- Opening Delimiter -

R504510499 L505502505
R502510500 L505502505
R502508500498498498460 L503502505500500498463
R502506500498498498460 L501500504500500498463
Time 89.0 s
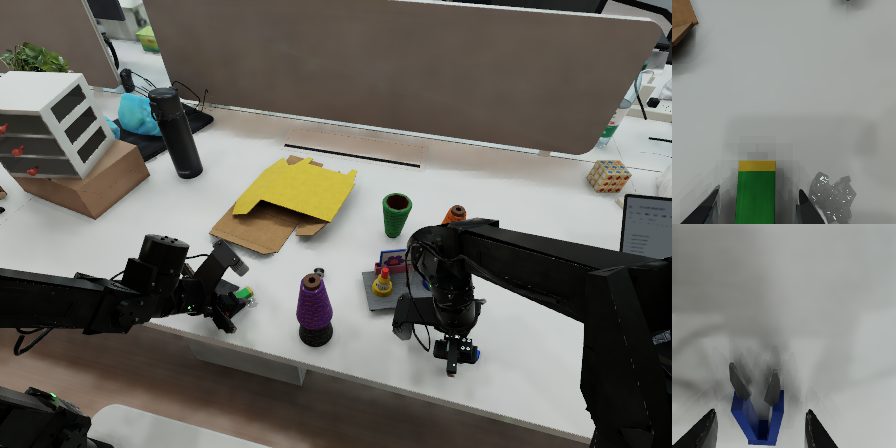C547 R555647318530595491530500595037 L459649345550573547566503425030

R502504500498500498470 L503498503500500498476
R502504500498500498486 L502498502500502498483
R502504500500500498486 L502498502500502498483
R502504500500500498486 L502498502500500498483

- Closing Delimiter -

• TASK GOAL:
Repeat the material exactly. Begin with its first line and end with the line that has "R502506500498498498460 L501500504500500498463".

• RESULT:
R504510499 L505502505
R502510500 L505502505
R502508500498498498460 L503502505500500498463
R502506500498498498460 L501500504500500498463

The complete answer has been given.